Experiment Selection Decision Tree

Can existing data answer this? If yes, mine the data first.
Is this a desirability question? Start with interviews (5-8 users), then validate with a smoke test.
Is this a usability question? Build a prototype and test with 5 users.
Is this a viability question? Test pricing with a landing page or concierge MVP.
Is this a feasibility question? Run a technical spike.
Is the risk high enough to justify investment? If not, accept the assumption and monitor.

Sample Size Guidance

Method	Minimum Sample	Why
Qualitative interviews	5-8 per segment	Saturation reached at 12-13; 5 users reveal ~85% of usability issues (Nielsen)
Surveys	50-200 responses	Needed for statistical confidence on proportions
Smoke tests	100-500 exposures	Need enough traffic for meaningful click-through signal
A/B tests	Calculate per MDE	Use power calculation based on baseline rate and minimum detectable effect

Step 5: Strategyzer Test Card and Learning Card

Test Card (Before the Experiment)

Document before running any experiment:

Field	Content
Hypothesis	We believe [assumption]
Test	To verify, we will [describe the experiment]
Metric	We will measure [specific metric]
Success criteria	We are right if [threshold]
Failure criteria	We are wrong if [threshold]
Timeline	This test will take [duration]
Cost	[Resources, budget, people needed]

Critical: Define success and failure criteria BEFORE running the test. This prevents post-hoc rationalization.

Learning Card (After the Experiment)

Document after each experiment:

Field	Content
Hypothesis tested	What we set out to validate
Observation	What actually happened, with data
Learnings	Specific insight gained
Decision	Pivot / Persevere / Stop / Run follow-up test
Confidence change	How much did our certainty increase?
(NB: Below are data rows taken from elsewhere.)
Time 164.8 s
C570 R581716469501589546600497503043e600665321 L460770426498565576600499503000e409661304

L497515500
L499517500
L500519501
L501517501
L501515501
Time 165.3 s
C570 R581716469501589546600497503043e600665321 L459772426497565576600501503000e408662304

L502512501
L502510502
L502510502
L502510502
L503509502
Step 6: Pretotyping (Alberto Savoia)

Pretotyping answers "Should we build this?" before prototyping answers "Can we build this?"

XYZ Hypothesis Format

"At least [X percent] of [Y target segment] will [Z measurable action]."
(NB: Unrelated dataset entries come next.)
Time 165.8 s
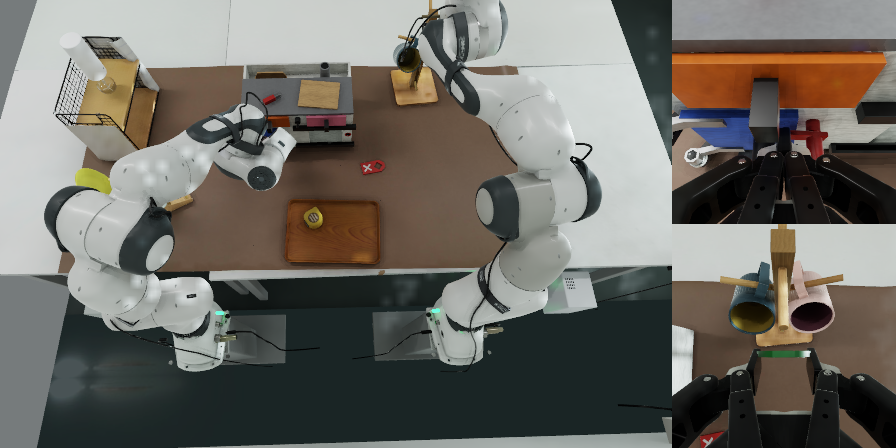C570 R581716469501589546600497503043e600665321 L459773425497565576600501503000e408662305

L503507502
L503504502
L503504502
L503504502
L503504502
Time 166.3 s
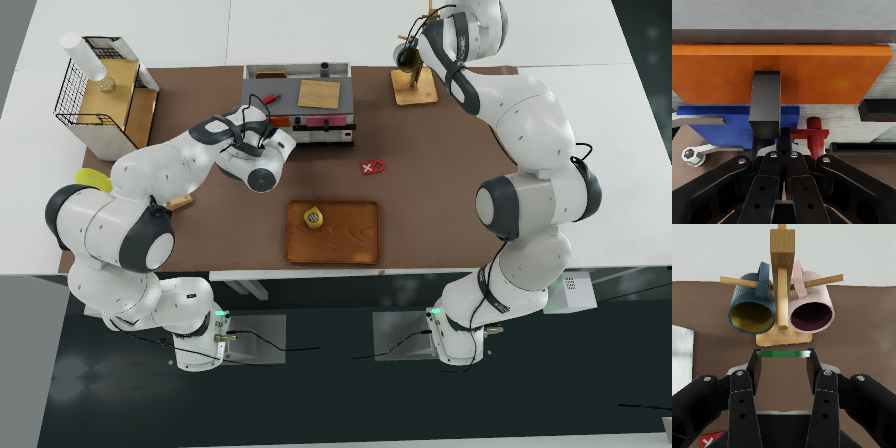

Example: "At least 20% of packaged sushi buyers will buy second-day sushi if it is half the price of fresh sushi."

This format forces specificity: who, how many, what behavior. No vague "users will like it."

Pretotype Techniques

Technique	How It Works	Example
Mechanical Turk	Replace complex automation with humans doing the work manually; users do not know	Zappos founders manually buying and shipping shoes before building e-commerce
Pinocchio	Non-functional physical or visual representation to gauge reaction	Jeff Hawkins carrying a wooden block sized like a Palm Pilot
Fake Door	Button, menu item, or link for a feature that does not exist; measure clicks	"Coming soon" feature in navigation; track click-through rate
One-Night Stand	Temporary, bare-minimum version of the experience	Pop-up shop, one-day event, manual email sequence
Re-Label	Take an existing product and repackage/reposition it	Rename an existing feature and test if new framing increases adoption
Infiltrator	Place your product idea inside an existing platform to test demand	List a product on a marketplace before building it

Pretotype Success Metrics

Do not rely on stated intent ("Would you use this?"). Measure actual behavior:

Signal	Benchmark	Strength
Click-through on fake door	2-5% indicates real interest	Medium
Email signup for waitlist	5-10% of landing page visitors	Medium-High
Pre-order or deposit	Any meaningful conversion	Very High (strongest signal)
Time spent engaging	Above baseline for similar content	Medium
Repeat behavior	Users return without prompting	High

Step 7: Common Validation Mistakes

Mistake	What Goes Wrong	Prevention
Confirmation bias	Testing to validate rather than to learn; cherry-picking positive results	Pre-commit to success/failure criteria; have a skeptic review the test design
Leading questions	Interview questions that suggest the desired answer	Use open-ended, neutral questions; have someone else review your script
Survivorship bias	Only interviewing current users (not churned or non-adopters)	Include churned users and people who evaluated but did not adopt
False positives from smoke tests	Curiosity clicks mistaken for purchase intent	Measure depth of engagement, not just clicks; require multi-step commitment
Stated vs. revealed preference	People say they would use it but behavior says otherwise	Always measure behavior over stated intent
Testing safe assumptions	Validating what you already know instead of what is risky	Use the assumption scoring matrix; test high-impact, low-certainty first
Insufficient sample	Drawing conclusions from 2-3 data points	Follow sample size guidance per method
Frankenstein MVP	Assembling bits from various sources without coherent experience	Ensure the test artifact delivers a coherent value proposition, even if minimal
Moving goalposts	Changing success criteria after seeing results	Write Test Cards before experiments; do not change criteria post-hoc

Step 8: Learning Velocity and Experiment Portfolio

Learning Velocity

Learning velocity measures how fast the team converts uncertainty into validated knowledge.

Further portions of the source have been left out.